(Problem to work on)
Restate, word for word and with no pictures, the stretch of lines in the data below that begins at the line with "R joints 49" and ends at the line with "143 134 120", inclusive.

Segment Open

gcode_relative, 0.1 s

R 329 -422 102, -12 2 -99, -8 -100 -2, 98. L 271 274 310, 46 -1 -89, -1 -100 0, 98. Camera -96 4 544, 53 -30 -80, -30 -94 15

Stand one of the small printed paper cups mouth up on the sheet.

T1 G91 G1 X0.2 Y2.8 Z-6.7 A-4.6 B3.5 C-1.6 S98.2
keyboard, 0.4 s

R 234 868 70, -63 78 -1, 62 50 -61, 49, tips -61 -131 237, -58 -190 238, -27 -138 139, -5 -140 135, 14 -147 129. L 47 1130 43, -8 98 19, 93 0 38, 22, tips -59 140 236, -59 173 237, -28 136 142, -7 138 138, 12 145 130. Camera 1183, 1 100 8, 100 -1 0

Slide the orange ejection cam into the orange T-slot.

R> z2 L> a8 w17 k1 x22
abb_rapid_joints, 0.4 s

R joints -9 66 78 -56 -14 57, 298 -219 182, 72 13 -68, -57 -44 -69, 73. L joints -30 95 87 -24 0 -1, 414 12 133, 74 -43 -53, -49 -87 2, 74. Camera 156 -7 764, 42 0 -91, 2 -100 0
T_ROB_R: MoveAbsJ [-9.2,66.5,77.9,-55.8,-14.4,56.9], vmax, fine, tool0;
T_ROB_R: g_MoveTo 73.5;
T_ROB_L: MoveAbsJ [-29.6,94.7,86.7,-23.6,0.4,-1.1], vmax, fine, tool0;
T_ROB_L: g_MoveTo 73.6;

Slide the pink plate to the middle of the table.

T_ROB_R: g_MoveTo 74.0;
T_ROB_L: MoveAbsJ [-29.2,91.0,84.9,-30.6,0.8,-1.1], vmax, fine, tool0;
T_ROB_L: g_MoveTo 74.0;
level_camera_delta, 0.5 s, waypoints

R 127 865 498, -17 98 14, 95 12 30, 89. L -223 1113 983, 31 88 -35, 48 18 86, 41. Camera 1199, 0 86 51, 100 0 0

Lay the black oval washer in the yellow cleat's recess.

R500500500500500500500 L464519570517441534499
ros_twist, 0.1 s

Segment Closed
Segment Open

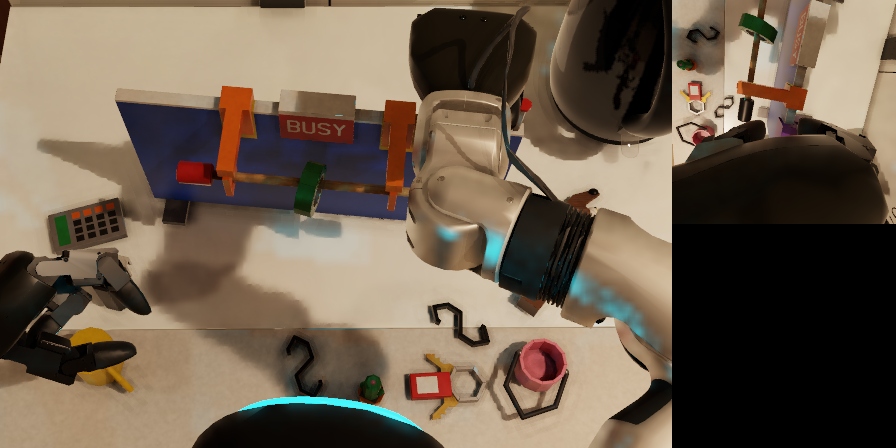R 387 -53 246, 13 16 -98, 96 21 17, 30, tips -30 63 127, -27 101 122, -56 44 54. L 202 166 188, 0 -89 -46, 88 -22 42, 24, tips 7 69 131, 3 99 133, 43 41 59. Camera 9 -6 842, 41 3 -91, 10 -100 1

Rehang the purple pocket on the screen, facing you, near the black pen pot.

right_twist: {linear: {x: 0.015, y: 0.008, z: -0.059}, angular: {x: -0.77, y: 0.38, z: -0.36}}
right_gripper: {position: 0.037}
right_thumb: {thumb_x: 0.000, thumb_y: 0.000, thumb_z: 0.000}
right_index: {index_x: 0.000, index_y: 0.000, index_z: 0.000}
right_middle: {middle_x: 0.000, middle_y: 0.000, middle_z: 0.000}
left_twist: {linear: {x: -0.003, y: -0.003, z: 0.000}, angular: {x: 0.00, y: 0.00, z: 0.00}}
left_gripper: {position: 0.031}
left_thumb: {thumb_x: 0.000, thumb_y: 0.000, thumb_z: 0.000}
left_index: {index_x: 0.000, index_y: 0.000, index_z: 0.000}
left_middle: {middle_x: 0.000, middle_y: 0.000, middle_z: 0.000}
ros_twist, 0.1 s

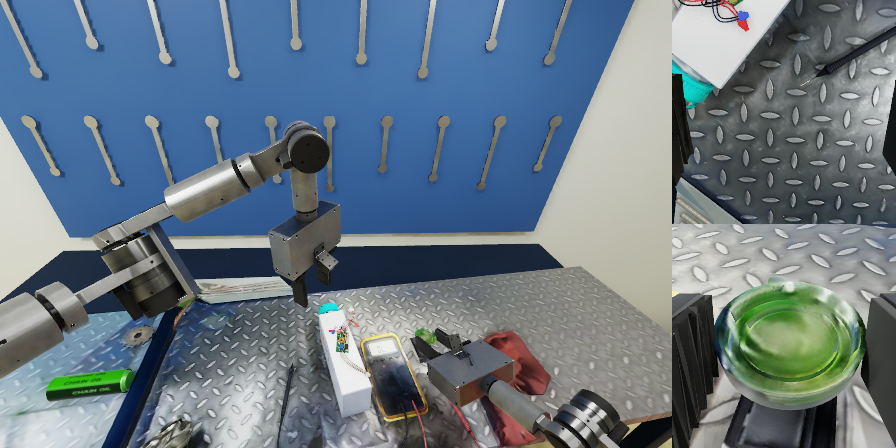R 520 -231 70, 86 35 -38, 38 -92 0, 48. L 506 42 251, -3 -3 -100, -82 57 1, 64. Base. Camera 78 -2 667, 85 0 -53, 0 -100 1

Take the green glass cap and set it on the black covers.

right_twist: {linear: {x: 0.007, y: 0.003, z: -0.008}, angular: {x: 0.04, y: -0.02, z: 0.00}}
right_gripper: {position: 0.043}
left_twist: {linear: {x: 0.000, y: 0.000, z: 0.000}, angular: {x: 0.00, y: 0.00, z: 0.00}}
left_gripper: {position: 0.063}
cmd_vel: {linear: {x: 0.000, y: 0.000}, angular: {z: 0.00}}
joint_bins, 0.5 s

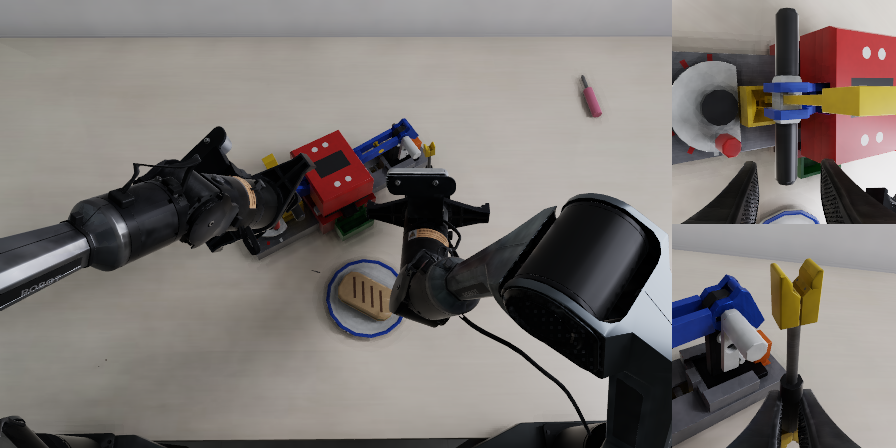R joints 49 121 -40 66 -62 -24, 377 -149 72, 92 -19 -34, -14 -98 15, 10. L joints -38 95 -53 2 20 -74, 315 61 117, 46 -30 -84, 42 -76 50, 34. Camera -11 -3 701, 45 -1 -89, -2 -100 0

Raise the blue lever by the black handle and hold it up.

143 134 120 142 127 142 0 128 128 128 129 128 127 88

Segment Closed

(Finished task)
R joints 49 121 -40 66 -62 -24, 377 -149 72, 92 -19 -34, -14 -98 15, 10. L joints -38 95 -53 2 20 -74, 315 61 117, 46 -30 -84, 42 -76 50, 34. Camera -11 -3 701, 45 -1 -89, -2 -100 0

Raise the blue lever by the black handle and hold it up.

143 134 120 142 127 142 0 128 128 128 129 128 127 88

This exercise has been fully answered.